Once Iraq was converted, every nation in the world would have two choices: fall behind us or fall because of us. You were in or out; and if you were out, you would soon be out. It would lead to American hegemony and any nation that was seen as a potential rival in power was seen as an enemy. Domestically, the quick victory with few casualties would win over the public. There would be none of the Viet Nam style pictures of coffins coming back and anti-war sentiment could be easily branded as anti-American because this would not be a protracted war, but the taking out of a dictator who opposed democracy and, after all, everyone loves a winner. If war could be waged with all the patriotic hoopla and none of the sacrifice, it could be easily sold. Inside and out, the world would have to follow the neo-cons. The 21st century would be the American Century.
And so we invaded.
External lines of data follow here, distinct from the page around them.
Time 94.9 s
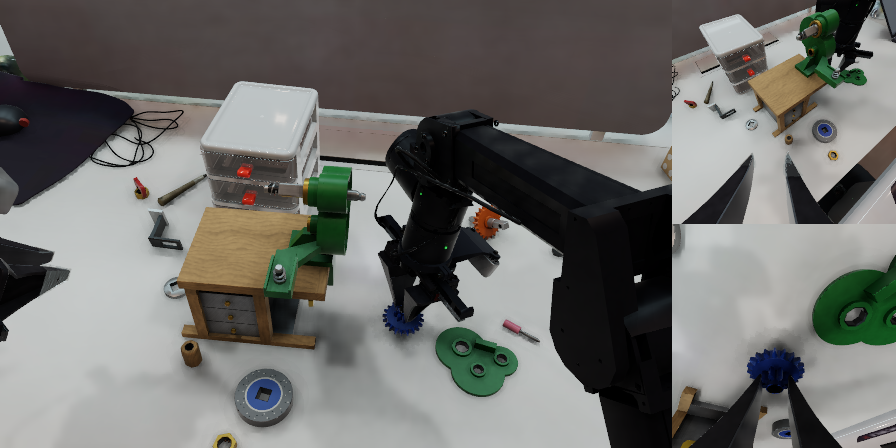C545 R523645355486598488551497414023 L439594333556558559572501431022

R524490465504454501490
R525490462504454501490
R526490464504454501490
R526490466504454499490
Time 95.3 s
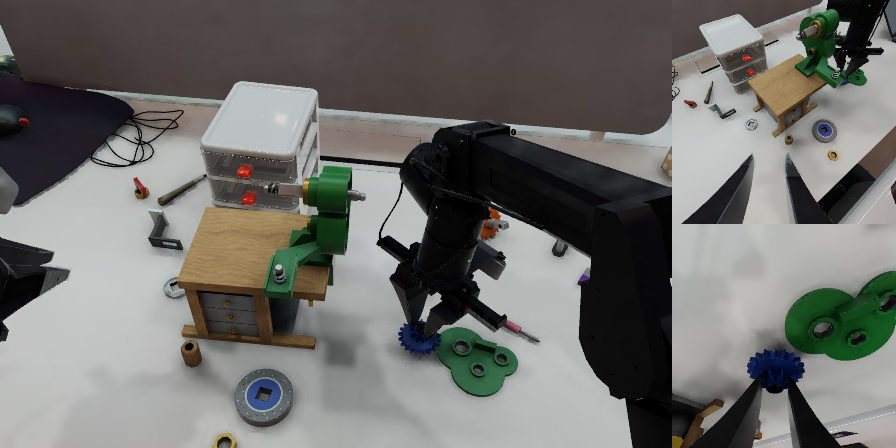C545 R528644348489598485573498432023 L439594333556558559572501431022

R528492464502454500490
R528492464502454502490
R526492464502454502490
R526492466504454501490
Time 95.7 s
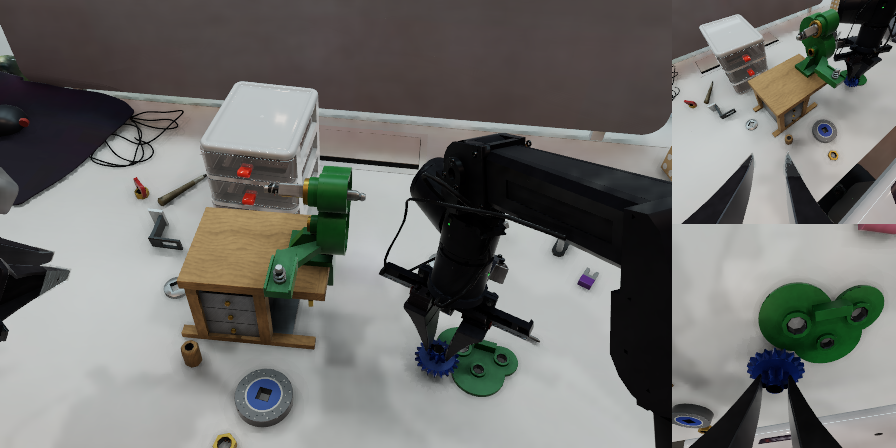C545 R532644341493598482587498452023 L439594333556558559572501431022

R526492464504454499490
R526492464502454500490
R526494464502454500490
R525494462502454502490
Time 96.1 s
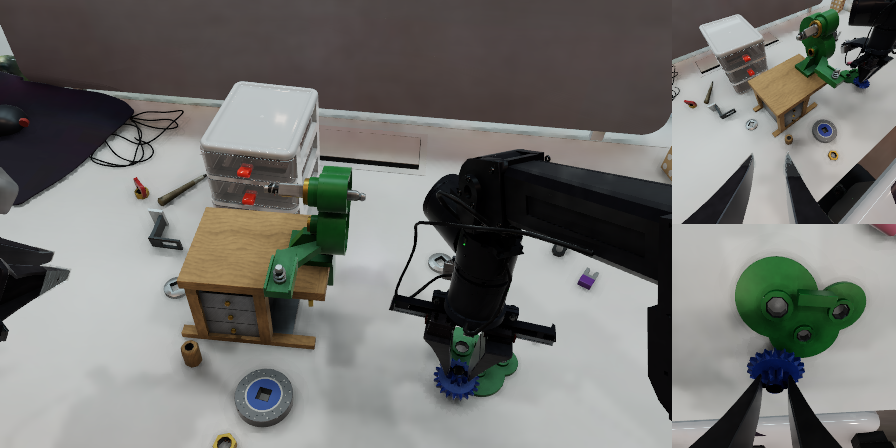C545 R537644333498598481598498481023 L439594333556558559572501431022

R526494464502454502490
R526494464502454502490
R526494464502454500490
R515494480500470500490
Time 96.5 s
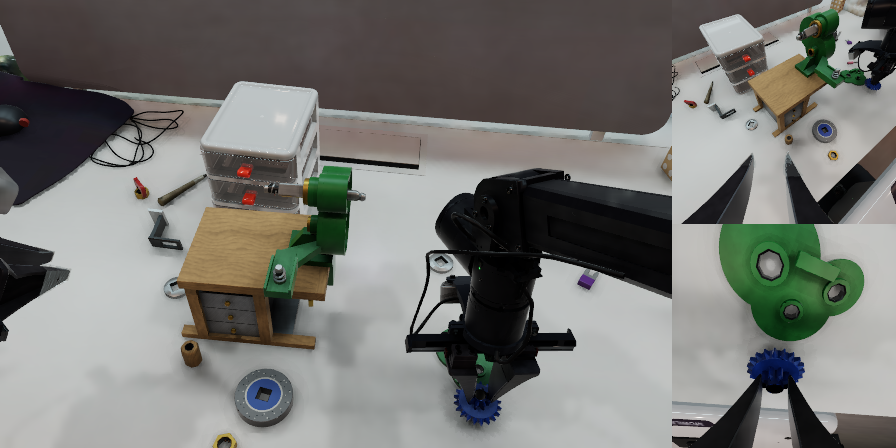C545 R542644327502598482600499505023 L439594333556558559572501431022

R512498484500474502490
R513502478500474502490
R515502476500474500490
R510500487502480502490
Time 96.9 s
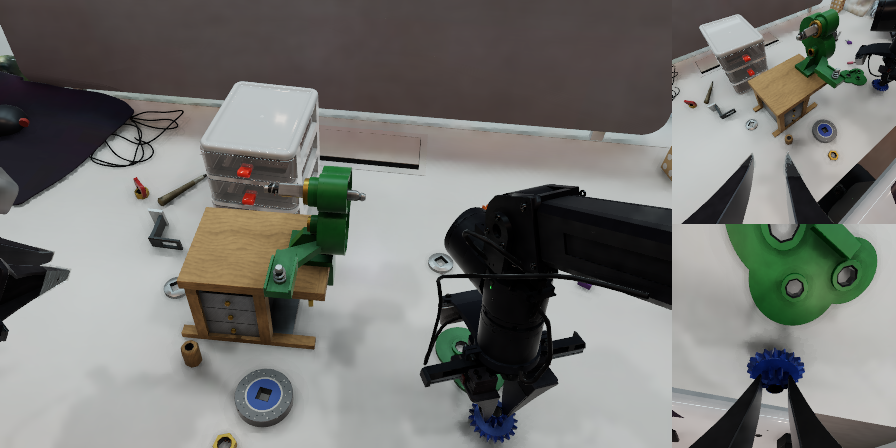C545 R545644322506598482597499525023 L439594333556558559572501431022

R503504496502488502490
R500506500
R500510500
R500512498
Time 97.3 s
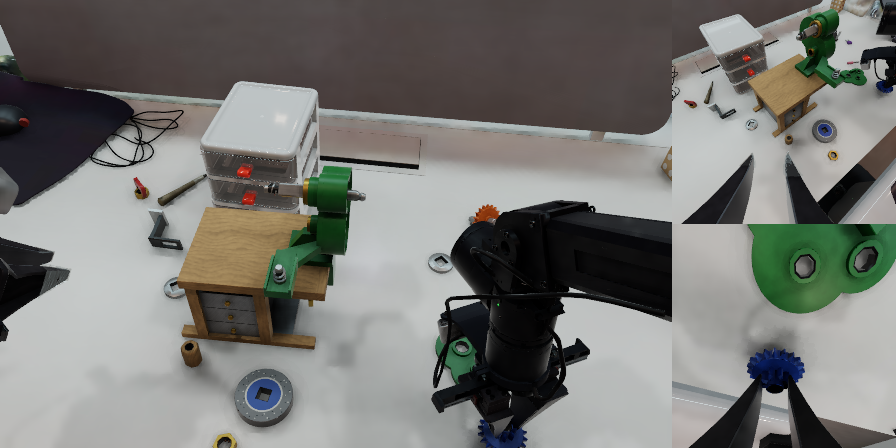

When Army General Eric Shinseki suggested that several hundred thousand troops on the ground would be necessary to secure Iraq after an invasion, he was immediately attacked in the media by PNAC founders Rumsfeld and Wolfowitz and pressured out of the job into retirement. That many troops was old school, this was PNAC time. It would be done quickly with fanfare, embedded media for PR, and...
The spokesman had to sell the new branding. We needed the President to draw the line between us and them. He needed to use phrases like "us vs. them," "you are with us or against us," "dead or alive." Black and white language would mirror a distrust of diplomacy. We talk with our fists, so that we don't need to talk much. The initial group of targets would be set out as an "Axis of Evil."
But there were two main problems. First, the world did not fall in line. Europe -- old Europe, at least -- and much of the rest of the globe saw exactly what the plan was (of course, it was posted on their website, so this was not really very difficult) and didn't like it. Second, things in Iraq didn't quite shake out as planned. The result was a one-two punch to US foreign policy interests: on the one hand, the countries we most worry about perceive a pressing threat to their own well-being and feel the need for the most powerful weapons to defend themselves, on the other hand, with the US mired in Iraq, they see that we are virtually powerless to stop them.
And now, instead of having everyone cowering at our feet, they are laughing in our faces. By being school yard bullies, we have legitimized all the other school yard bullies. We taunted instead of talking and now we are getting taunted back. We're like the wide receiver who spikes the ball and does his in-your-face touchdown dance only to realize that he never really made it into the end zone, but spiked the ball on the 5 yard line. When Iran approached the US to discuss the situation under the former president Khatami with whom we surely could have done business, Dick Cheney's response was "We don't negotiate with evil, we defeat it." General Lawrence Wilkerson, Colin Powell's former chief of staff said "The secret cabal got what it wanted: no negotiations with Tehran." PNAC made our bed and now we are laying in it. Damn shame the pillow is radioactive.